Berkomentar mengenai pernikahan anak-anak yang kerap terjadi di Indonesia, Gisella mengatakan bahwa hal tersebut memiliki konsekuensi dan tekanan psikologis pada diri si anak.

''Pernikahan usia anak dapat menyebabkan tekanan psikologis pada diri anak, karena secara mental, anak belum siap untuk menghadapi dinamika pernikahan yang kompleks. Karena tekanan ini, anak dapat mengalami stres dari yang ringan sampai berat. Selain itu kesempatan anak untuk mengembangkan dirinya juga terhambat, kesempatan mengenyam pendidikan juga biasanya terhenti,'' ujar Gisella.

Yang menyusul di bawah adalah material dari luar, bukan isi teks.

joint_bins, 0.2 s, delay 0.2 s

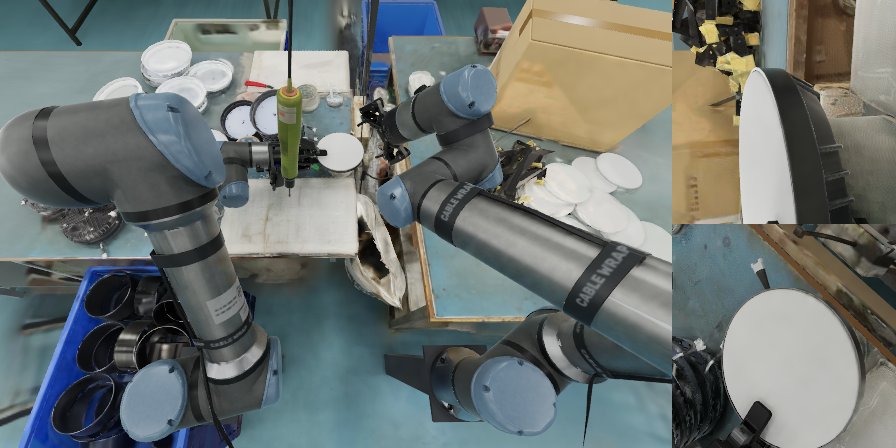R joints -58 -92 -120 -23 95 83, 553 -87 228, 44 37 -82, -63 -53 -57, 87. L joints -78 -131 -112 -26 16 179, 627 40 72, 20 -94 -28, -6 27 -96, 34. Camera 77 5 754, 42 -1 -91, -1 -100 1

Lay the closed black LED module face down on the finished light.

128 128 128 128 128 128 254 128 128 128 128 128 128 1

Untuk itu, Gisella menghimbau agar orangtua, tokoh agama, masyarakat, dan lembaga pelaksana pernikahan sadar bahwa pernikahan usia anak hanya akan membawa masalah baru, banyak risiko dan bukan sebuah solusi.

''Banyak pernikahan usia anak mengalami konflik pernikahan, bercerai, dan memiliki tingkat ekonomi ke bawah. Belum lagi kerugian pribadi seperti kondisi kesehatan mental yang buruk, terhambat mengembangkan diri, dan kondisi kesehatan reproduksi yang berisiko,'' tutup psikolog lulusan Universitas Indonesia tersebut.